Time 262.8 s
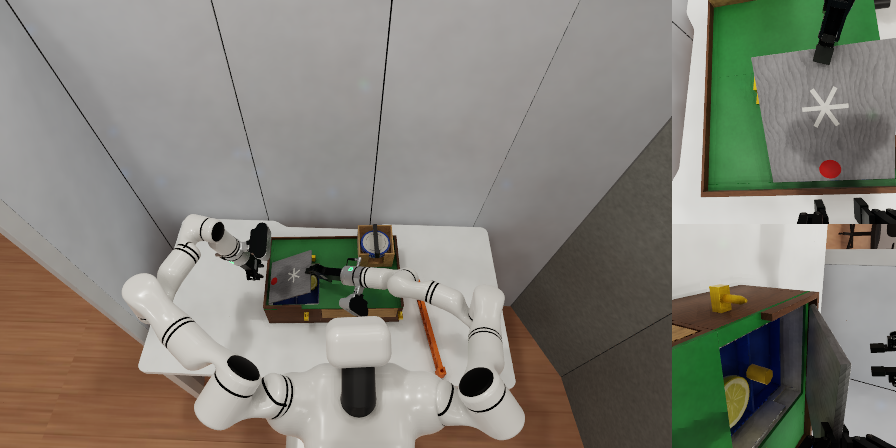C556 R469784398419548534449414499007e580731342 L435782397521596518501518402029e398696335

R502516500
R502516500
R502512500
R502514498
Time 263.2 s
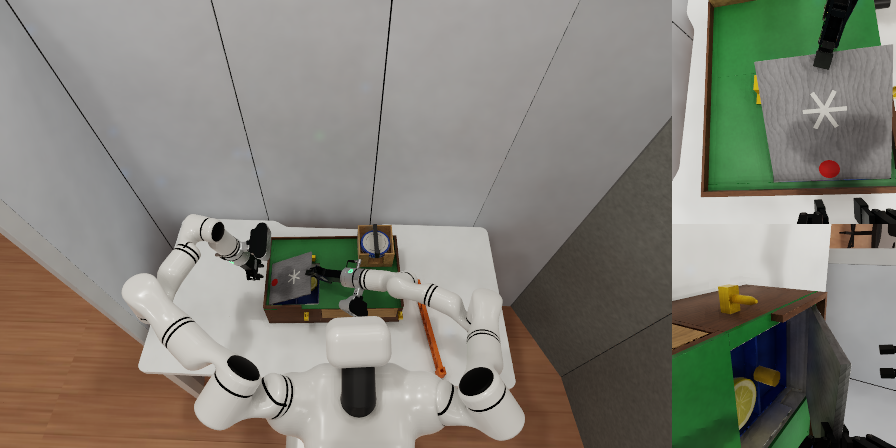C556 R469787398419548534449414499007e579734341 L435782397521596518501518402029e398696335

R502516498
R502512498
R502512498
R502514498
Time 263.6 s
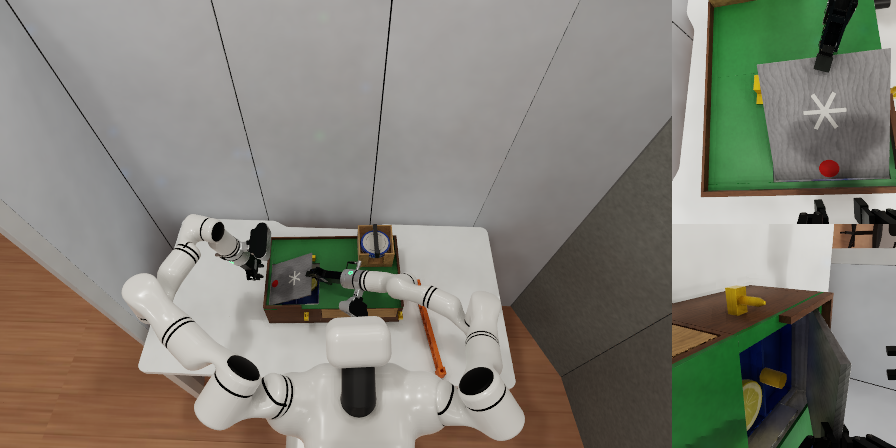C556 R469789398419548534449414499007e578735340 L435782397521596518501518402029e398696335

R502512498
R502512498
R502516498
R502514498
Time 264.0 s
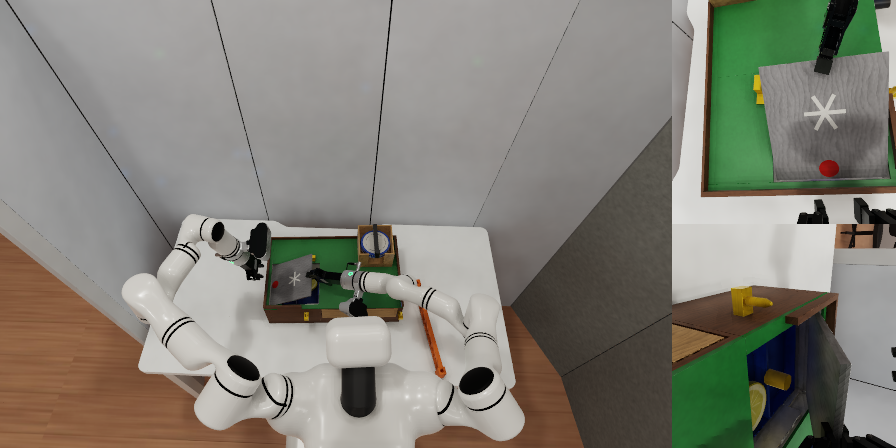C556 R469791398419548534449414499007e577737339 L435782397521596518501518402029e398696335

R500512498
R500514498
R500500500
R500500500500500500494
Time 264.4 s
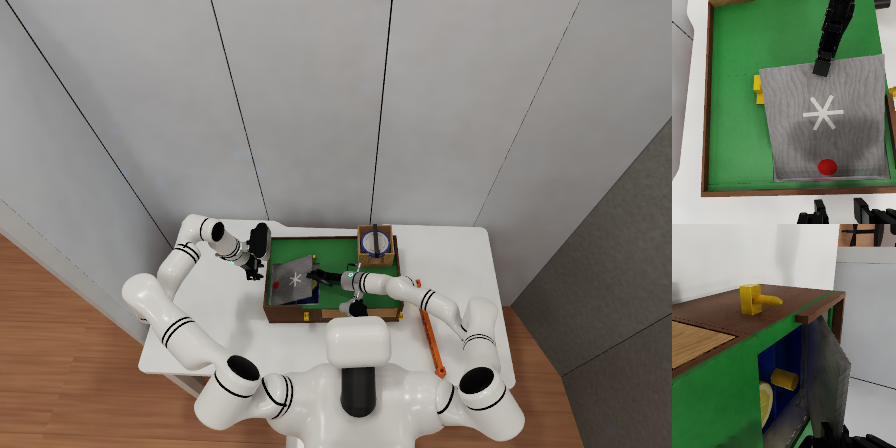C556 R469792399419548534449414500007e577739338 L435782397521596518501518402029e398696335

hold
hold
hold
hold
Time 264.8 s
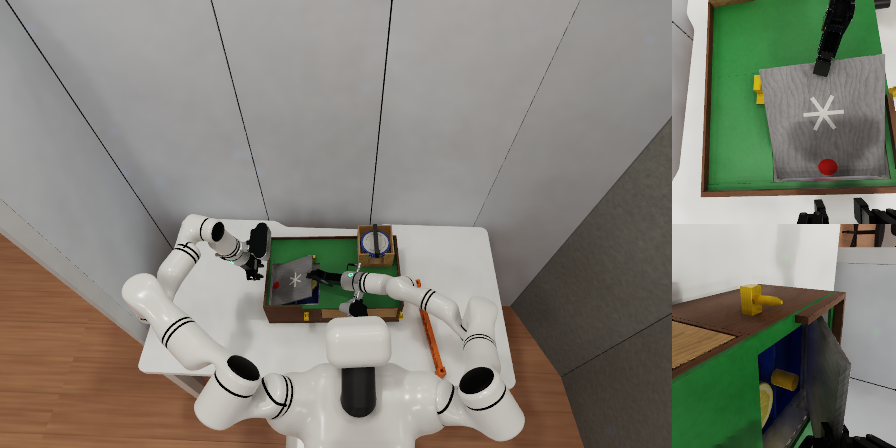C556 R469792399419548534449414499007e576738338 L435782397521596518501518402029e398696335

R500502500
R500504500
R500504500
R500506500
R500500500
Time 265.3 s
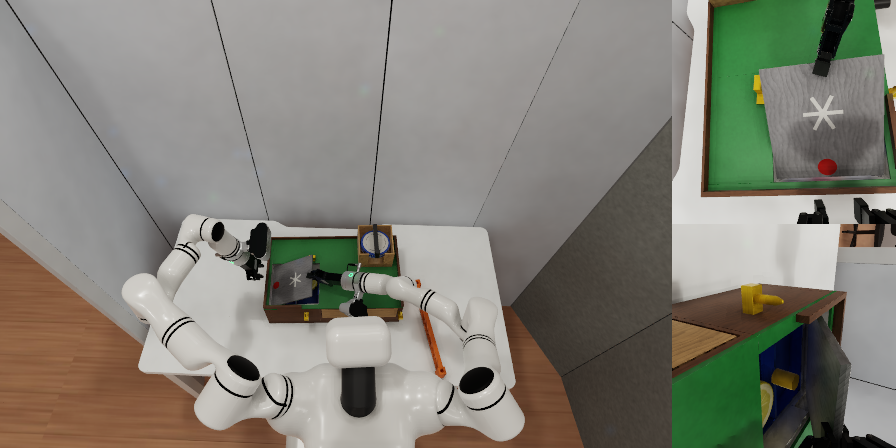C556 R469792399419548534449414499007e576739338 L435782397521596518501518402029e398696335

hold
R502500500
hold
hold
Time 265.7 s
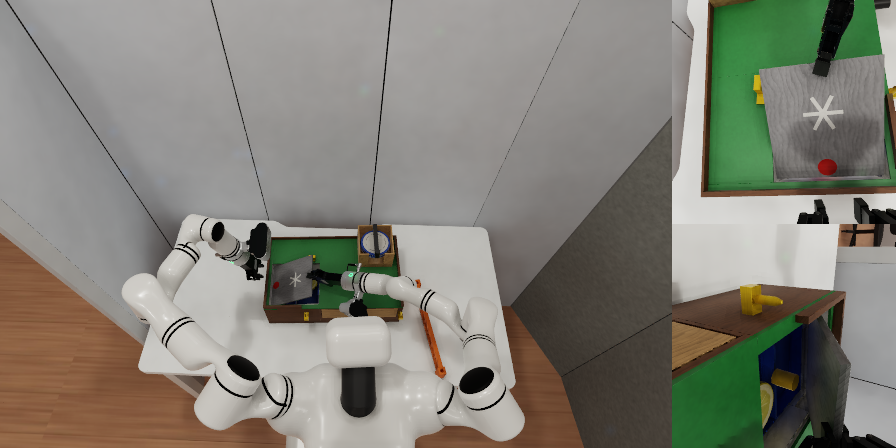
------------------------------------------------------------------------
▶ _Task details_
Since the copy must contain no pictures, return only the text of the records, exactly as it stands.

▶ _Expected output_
Time 262.8 s
C556 R469784398419548534449414499007e580731342 L435782397521596518501518402029e398696335

R502516500
R502516500
R502512500
R502514498
Time 263.2 s
C556 R469787398419548534449414499007e579734341 L435782397521596518501518402029e398696335

R502516498
R502512498
R502512498
R502514498
Time 263.6 s
C556 R469789398419548534449414499007e578735340 L435782397521596518501518402029e398696335

R502512498
R502512498
R502516498
R502514498
Time 264.0 s
C556 R469791398419548534449414499007e577737339 L435782397521596518501518402029e398696335

R500512498
R500514498
R500500500
R500500500500500500494
Time 264.4 s
C556 R469792399419548534449414500007e577739338 L435782397521596518501518402029e398696335

hold
hold
hold
hold
Time 264.8 s
C556 R469792399419548534449414499007e576738338 L435782397521596518501518402029e398696335

R500502500
R500504500
R500504500
R500506500
R500500500
Time 265.3 s
C556 R469792399419548534449414499007e576739338 L435782397521596518501518402029e398696335

hold
R502500500
hold
hold
Time 265.7 s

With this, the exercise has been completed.